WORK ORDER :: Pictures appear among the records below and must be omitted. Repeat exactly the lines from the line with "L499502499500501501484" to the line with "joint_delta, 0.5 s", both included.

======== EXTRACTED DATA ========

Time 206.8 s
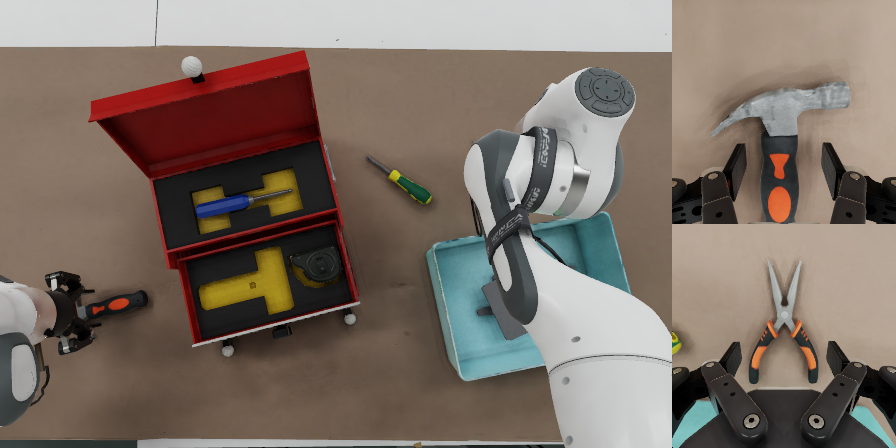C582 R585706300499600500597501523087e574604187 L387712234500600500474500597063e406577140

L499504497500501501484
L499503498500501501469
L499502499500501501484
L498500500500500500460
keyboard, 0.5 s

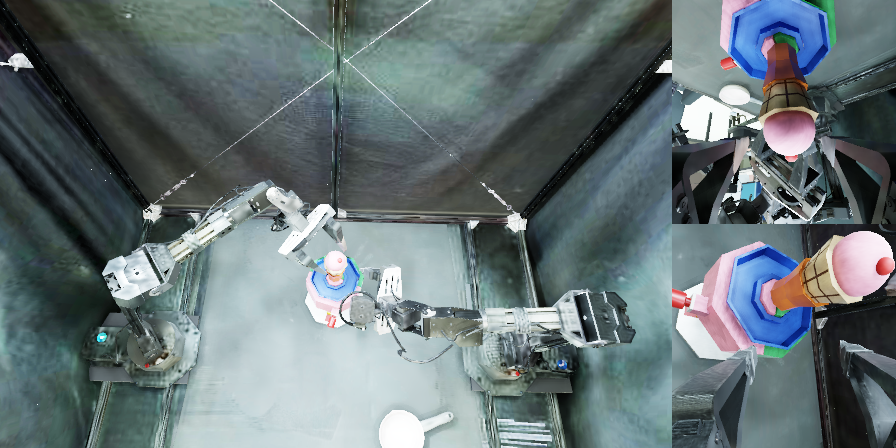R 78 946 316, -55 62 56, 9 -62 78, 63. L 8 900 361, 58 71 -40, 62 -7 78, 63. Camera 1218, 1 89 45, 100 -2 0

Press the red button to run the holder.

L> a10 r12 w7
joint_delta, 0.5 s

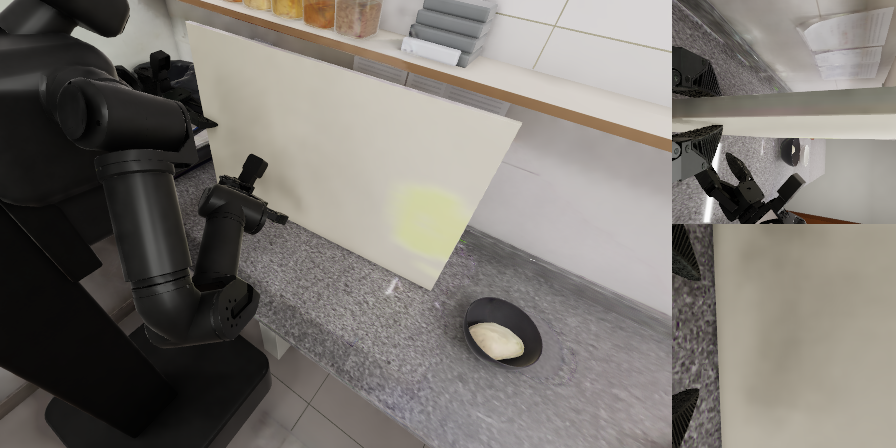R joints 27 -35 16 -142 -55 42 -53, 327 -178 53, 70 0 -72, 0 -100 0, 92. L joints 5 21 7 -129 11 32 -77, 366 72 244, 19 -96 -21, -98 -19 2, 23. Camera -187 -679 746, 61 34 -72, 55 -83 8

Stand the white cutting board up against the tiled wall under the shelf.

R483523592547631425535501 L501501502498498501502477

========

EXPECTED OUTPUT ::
L499502499500501501484
L498500500500500500460
keyboard, 0.5 s

R 78 946 316, -55 62 56, 9 -62 78, 63. L 8 900 361, 58 71 -40, 62 -7 78, 63. Camera 1218, 1 89 45, 100 -2 0

Press the red button to run the holder.

L> a10 r12 w7
joint_delta, 0.5 s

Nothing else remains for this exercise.